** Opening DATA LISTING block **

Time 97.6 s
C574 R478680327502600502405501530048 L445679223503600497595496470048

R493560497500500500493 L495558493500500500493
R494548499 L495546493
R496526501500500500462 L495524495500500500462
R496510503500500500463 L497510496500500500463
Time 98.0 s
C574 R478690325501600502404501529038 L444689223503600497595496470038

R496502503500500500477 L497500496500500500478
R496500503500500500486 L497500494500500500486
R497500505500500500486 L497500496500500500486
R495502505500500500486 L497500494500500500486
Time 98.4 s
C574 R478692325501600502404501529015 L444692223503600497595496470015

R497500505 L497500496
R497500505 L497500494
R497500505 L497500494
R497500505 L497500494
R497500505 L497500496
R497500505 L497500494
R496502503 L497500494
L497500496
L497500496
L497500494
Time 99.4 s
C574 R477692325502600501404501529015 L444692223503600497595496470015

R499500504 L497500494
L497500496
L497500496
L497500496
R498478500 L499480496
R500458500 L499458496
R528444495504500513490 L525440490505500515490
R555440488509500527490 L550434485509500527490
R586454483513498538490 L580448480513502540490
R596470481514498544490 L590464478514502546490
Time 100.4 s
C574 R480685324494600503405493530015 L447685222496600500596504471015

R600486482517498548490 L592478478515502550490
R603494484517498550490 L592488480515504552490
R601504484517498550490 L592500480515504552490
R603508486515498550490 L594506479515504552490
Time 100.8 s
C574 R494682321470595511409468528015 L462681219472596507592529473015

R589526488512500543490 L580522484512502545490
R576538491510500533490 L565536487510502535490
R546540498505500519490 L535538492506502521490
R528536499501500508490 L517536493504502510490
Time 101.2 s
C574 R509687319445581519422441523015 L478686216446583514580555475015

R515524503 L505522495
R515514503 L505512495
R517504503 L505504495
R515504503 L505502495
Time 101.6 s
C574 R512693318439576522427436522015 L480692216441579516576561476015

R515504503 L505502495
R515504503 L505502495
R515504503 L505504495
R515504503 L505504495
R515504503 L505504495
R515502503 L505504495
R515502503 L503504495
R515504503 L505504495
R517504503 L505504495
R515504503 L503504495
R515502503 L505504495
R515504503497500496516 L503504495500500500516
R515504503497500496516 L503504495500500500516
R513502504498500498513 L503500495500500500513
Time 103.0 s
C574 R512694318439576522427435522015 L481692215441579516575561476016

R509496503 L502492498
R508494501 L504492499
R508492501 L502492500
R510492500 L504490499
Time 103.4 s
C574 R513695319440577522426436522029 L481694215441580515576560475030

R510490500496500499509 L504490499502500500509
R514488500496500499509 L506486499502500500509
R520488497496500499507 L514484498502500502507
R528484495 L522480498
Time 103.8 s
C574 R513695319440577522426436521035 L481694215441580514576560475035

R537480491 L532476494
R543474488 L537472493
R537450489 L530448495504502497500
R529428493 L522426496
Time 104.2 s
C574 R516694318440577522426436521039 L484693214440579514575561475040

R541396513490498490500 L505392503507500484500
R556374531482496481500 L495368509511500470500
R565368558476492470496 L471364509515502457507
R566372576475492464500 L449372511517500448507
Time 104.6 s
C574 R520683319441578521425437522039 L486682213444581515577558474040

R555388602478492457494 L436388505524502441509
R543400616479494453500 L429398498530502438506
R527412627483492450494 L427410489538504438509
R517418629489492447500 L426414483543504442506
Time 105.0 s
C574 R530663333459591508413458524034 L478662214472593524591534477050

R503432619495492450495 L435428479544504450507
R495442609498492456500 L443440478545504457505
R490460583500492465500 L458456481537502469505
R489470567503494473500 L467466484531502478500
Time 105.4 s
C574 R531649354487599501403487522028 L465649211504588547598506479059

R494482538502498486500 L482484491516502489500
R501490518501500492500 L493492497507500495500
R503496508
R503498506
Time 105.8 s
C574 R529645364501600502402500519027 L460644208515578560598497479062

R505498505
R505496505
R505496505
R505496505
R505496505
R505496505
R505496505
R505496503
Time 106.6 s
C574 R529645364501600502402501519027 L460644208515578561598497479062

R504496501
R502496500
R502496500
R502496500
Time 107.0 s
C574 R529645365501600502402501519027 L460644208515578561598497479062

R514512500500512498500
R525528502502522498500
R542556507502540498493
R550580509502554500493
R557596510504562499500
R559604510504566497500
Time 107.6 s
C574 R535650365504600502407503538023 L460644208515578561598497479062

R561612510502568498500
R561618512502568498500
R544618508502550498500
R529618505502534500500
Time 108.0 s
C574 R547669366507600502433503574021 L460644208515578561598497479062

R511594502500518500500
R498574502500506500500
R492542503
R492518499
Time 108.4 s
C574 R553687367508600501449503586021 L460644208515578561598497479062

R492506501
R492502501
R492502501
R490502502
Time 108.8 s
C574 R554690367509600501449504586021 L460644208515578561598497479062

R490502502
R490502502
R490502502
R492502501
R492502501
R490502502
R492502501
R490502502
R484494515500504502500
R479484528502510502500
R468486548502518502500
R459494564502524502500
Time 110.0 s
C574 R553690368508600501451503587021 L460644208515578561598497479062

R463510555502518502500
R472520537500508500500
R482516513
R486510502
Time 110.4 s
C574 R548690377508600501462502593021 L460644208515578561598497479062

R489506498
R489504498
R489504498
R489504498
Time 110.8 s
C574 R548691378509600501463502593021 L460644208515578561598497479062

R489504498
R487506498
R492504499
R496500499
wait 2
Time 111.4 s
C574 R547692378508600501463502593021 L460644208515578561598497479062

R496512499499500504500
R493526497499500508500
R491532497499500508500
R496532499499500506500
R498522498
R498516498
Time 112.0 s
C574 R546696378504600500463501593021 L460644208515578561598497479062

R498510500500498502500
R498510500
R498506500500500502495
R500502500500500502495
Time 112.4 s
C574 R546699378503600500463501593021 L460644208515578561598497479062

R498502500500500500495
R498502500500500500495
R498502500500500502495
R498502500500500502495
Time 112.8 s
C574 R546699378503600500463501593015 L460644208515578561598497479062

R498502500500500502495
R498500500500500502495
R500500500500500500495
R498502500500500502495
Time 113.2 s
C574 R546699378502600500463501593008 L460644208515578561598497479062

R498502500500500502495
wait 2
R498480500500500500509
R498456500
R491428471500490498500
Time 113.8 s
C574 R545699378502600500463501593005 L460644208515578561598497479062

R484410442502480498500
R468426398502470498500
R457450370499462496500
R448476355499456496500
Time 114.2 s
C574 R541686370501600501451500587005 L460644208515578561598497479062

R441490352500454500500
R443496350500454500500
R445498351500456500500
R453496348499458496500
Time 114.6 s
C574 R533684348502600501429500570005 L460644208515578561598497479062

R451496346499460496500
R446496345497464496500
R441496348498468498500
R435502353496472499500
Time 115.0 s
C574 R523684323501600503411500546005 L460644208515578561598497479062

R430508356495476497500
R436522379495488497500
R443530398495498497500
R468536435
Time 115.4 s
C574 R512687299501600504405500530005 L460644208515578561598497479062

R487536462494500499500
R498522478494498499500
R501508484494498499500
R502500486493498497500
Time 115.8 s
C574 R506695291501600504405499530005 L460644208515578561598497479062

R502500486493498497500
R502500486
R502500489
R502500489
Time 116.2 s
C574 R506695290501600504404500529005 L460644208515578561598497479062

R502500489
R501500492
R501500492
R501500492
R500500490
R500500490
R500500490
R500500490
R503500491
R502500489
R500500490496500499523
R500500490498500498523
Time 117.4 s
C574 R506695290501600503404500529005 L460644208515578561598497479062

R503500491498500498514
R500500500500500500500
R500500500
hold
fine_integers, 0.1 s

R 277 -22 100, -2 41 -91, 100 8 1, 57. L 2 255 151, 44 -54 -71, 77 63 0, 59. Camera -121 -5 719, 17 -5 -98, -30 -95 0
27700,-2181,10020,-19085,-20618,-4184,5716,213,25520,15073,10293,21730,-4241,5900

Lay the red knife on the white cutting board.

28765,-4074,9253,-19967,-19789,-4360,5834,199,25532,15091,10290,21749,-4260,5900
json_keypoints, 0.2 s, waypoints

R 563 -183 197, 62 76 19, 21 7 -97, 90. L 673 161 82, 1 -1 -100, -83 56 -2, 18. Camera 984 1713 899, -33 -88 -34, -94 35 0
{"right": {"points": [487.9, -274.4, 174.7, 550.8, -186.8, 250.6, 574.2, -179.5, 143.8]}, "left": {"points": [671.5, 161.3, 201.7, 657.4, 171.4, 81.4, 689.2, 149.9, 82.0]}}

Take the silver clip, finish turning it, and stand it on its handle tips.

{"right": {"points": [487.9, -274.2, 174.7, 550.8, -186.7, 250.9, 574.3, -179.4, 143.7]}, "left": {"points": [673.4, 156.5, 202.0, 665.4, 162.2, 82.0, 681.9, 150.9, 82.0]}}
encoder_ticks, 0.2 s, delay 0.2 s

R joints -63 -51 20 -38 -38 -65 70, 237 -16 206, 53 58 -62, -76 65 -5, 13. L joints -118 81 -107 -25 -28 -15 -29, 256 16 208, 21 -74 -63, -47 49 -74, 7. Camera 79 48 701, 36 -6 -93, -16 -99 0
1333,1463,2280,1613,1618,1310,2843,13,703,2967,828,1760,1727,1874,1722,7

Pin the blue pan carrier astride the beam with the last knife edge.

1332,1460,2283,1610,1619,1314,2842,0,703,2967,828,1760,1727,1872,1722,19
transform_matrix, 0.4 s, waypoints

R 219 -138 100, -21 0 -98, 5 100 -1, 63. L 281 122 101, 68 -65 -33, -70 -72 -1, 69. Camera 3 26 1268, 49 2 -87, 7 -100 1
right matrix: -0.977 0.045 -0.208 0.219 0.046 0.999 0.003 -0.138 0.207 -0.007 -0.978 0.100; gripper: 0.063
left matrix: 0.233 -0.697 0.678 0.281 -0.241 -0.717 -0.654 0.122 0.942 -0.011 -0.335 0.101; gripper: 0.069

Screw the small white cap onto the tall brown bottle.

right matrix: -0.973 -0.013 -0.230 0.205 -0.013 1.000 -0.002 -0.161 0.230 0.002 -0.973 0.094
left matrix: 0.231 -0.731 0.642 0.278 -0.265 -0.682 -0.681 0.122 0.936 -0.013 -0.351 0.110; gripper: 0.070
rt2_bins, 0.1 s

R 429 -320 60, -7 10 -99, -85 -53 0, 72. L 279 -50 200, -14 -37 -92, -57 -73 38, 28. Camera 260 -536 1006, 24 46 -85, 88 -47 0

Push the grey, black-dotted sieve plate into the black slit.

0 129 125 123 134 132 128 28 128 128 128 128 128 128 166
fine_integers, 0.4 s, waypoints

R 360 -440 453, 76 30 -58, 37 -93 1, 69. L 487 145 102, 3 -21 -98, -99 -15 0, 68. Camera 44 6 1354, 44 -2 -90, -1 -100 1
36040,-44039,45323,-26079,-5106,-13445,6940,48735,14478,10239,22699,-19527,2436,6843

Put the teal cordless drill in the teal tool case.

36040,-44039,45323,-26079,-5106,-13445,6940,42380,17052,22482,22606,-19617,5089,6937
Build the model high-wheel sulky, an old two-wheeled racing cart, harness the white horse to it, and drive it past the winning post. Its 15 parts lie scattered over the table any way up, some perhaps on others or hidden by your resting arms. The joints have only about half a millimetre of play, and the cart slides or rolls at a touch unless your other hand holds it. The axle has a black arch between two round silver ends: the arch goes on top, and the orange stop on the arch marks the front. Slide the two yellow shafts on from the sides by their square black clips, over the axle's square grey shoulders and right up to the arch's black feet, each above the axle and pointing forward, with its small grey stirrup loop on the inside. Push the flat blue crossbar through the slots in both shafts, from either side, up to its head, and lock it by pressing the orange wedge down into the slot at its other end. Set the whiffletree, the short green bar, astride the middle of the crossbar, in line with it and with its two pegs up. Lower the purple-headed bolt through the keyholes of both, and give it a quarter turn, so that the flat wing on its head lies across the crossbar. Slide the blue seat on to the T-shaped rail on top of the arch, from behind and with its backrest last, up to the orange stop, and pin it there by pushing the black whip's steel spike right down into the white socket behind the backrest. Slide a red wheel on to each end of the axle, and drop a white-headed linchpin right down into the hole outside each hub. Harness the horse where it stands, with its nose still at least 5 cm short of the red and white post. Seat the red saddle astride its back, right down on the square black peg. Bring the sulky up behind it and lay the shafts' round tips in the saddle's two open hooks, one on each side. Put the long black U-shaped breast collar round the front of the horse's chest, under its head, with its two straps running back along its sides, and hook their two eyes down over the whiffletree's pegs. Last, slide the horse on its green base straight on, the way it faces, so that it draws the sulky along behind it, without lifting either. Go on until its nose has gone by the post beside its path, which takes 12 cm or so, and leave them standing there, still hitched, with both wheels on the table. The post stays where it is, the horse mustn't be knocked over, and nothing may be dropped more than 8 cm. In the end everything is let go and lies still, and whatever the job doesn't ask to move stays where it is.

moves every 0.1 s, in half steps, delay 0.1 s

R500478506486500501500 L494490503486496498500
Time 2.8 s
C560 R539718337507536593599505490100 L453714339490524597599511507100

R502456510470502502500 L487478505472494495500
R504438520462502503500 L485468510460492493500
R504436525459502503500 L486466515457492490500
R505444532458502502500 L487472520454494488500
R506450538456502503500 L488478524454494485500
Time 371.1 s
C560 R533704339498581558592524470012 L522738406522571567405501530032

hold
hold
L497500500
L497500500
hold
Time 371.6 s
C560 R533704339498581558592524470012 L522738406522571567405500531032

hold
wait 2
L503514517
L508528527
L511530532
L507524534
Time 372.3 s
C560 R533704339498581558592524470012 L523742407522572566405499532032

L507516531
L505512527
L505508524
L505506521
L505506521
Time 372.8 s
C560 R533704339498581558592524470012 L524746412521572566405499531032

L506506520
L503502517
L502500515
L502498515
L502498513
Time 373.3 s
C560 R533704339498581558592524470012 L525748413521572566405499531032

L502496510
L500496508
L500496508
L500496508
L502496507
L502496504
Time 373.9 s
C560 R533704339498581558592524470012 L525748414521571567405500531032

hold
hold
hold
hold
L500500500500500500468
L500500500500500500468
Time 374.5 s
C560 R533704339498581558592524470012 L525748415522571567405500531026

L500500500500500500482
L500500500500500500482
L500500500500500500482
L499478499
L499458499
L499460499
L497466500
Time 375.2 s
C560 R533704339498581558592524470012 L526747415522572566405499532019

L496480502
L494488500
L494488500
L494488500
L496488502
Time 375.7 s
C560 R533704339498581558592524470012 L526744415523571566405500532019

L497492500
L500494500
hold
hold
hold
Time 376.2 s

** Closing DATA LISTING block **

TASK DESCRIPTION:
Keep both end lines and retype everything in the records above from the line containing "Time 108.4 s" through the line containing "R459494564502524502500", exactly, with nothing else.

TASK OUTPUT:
Time 108.4 s
C574 R553687367508600501449503586021 L460644208515578561598497479062

R492506501
R492502501
R492502501
R490502502
Time 108.8 s
C574 R554690367509600501449504586021 L460644208515578561598497479062

R490502502
R490502502
R490502502
R492502501
R492502501
R490502502
R492502501
R490502502
R484494515500504502500
R479484528502510502500
R468486548502518502500
R459494564502524502500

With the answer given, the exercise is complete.